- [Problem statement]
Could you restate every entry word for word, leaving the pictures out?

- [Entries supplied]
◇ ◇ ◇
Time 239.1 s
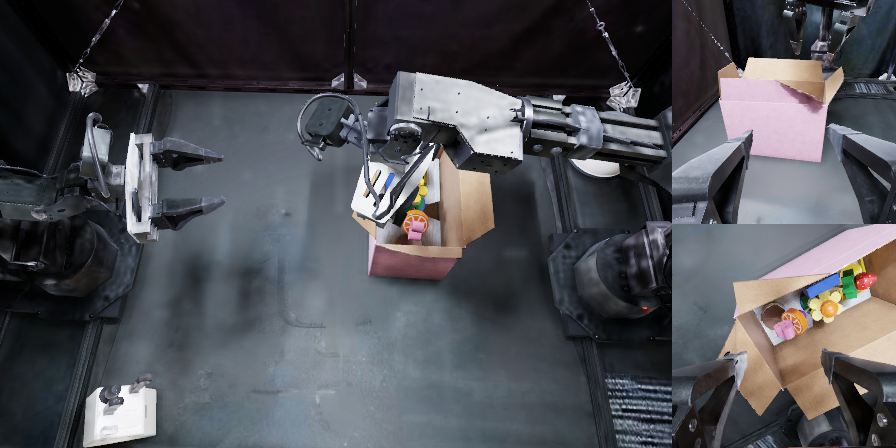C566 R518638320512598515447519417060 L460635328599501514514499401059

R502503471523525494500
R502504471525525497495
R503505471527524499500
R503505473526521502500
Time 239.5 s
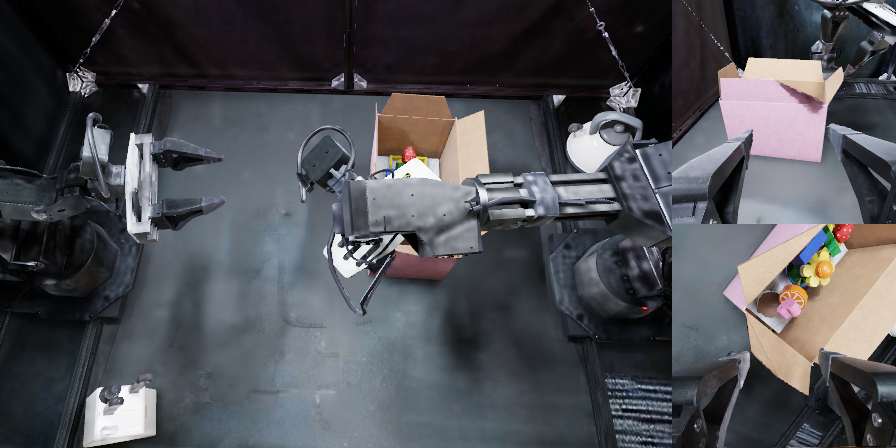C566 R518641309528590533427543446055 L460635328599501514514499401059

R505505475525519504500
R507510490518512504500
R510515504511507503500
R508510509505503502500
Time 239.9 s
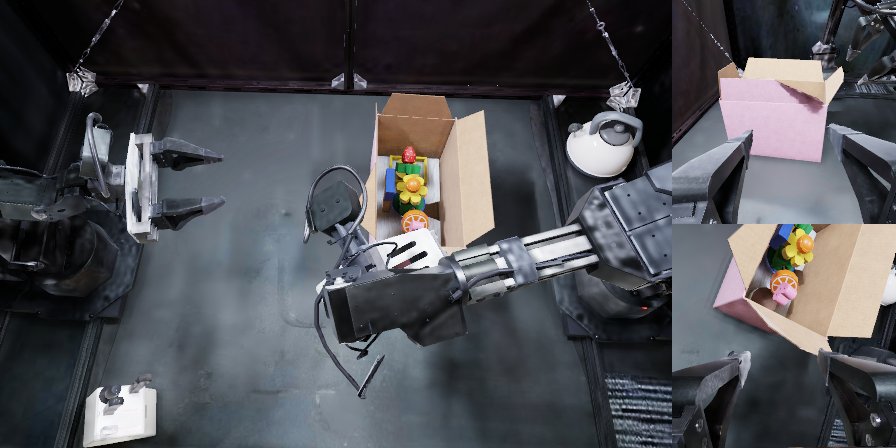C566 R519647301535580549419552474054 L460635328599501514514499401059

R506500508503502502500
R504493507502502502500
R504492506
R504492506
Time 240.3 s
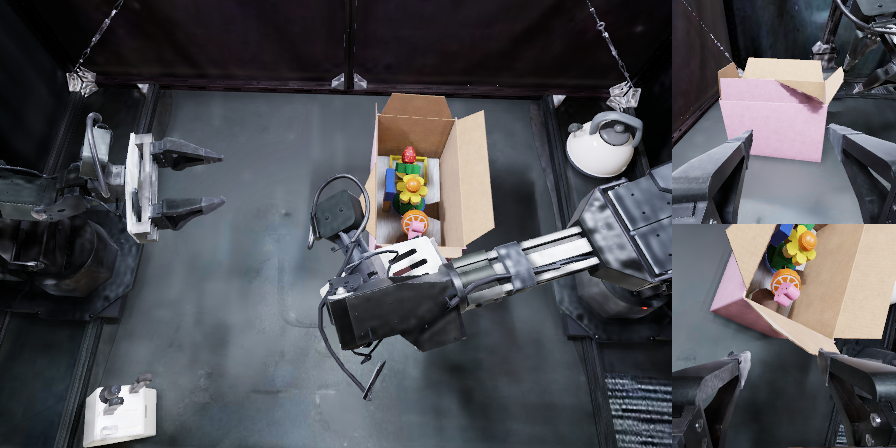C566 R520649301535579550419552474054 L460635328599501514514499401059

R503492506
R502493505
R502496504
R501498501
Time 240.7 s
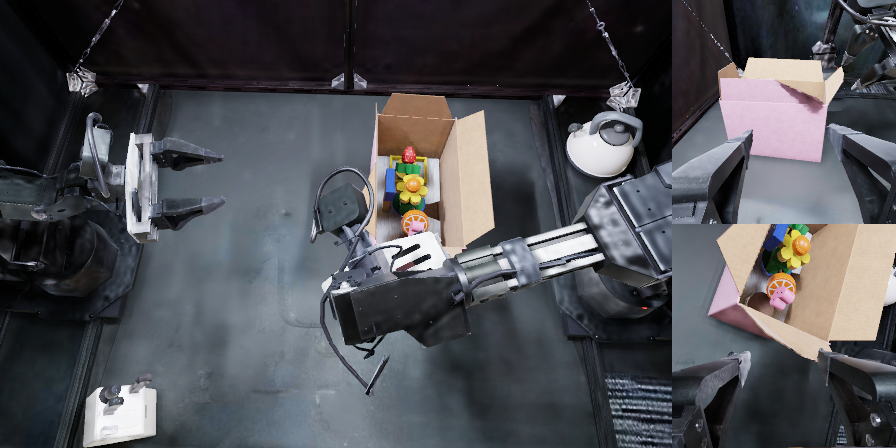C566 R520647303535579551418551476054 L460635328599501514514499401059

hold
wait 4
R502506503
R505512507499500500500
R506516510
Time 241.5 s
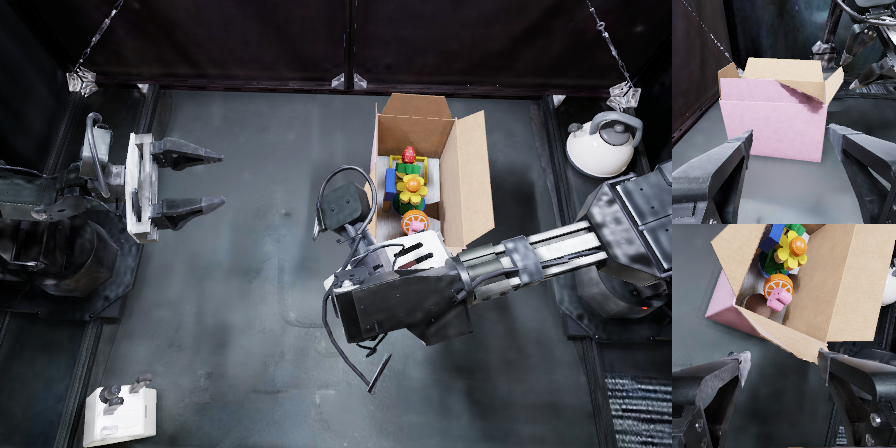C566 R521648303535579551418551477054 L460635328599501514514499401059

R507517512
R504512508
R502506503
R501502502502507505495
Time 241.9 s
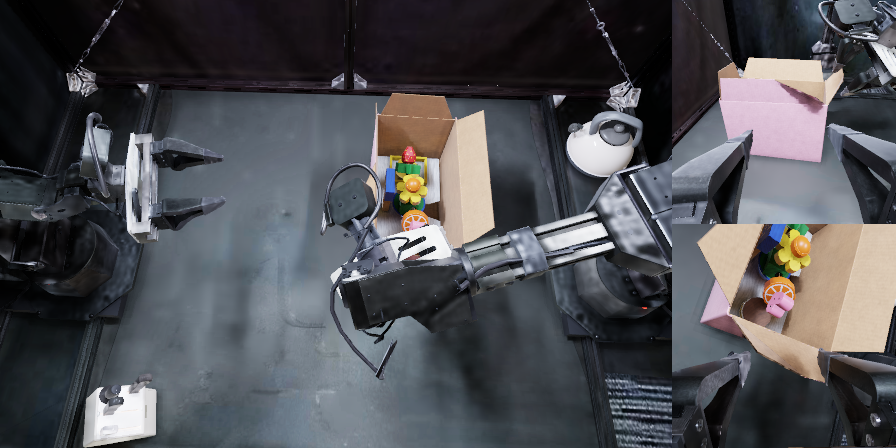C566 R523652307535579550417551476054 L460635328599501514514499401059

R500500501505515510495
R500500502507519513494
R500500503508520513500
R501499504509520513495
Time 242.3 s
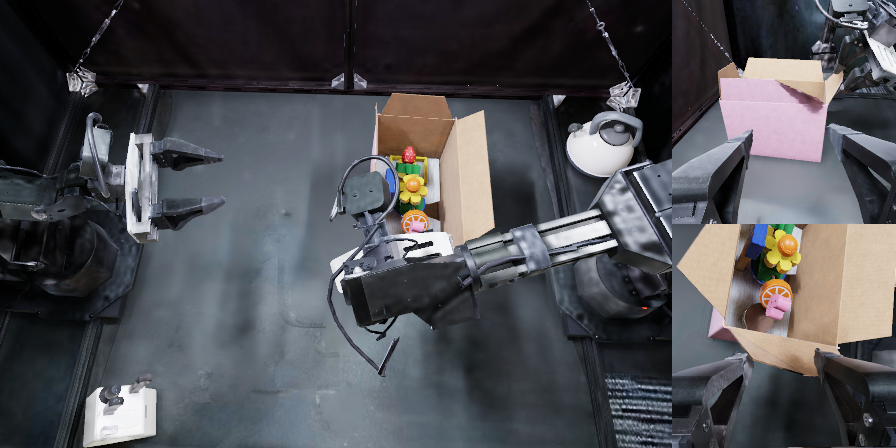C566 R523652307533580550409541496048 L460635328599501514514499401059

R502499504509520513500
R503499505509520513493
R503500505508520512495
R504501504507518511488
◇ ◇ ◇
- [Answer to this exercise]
Time 239.1 s
C566 R518638320512598515447519417060 L460635328599501514514499401059

R502503471523525494500
R502504471525525497495
R503505471527524499500
R503505473526521502500
Time 239.5 s
C566 R518641309528590533427543446055 L460635328599501514514499401059

R505505475525519504500
R507510490518512504500
R510515504511507503500
R508510509505503502500
Time 239.9 s
C566 R519647301535580549419552474054 L460635328599501514514499401059

R506500508503502502500
R504493507502502502500
R504492506
R504492506
Time 240.3 s
C566 R520649301535579550419552474054 L460635328599501514514499401059

R503492506
R502493505
R502496504
R501498501
Time 240.7 s
C566 R520647303535579551418551476054 L460635328599501514514499401059

hold
wait 4
R502506503
R505512507499500500500
R506516510
Time 241.5 s
C566 R521648303535579551418551477054 L460635328599501514514499401059

R507517512
R504512508
R502506503
R501502502502507505495
Time 241.9 s
C566 R523652307535579550417551476054 L460635328599501514514499401059

R500500501505515510495
R500500502507519513494
R500500503508520513500
R501499504509520513495
Time 242.3 s
C566 R523652307533580550409541496048 L460635328599501514514499401059

R502499504509520513500
R503499505509520513493
R503500505508520512495
R504501504507518511488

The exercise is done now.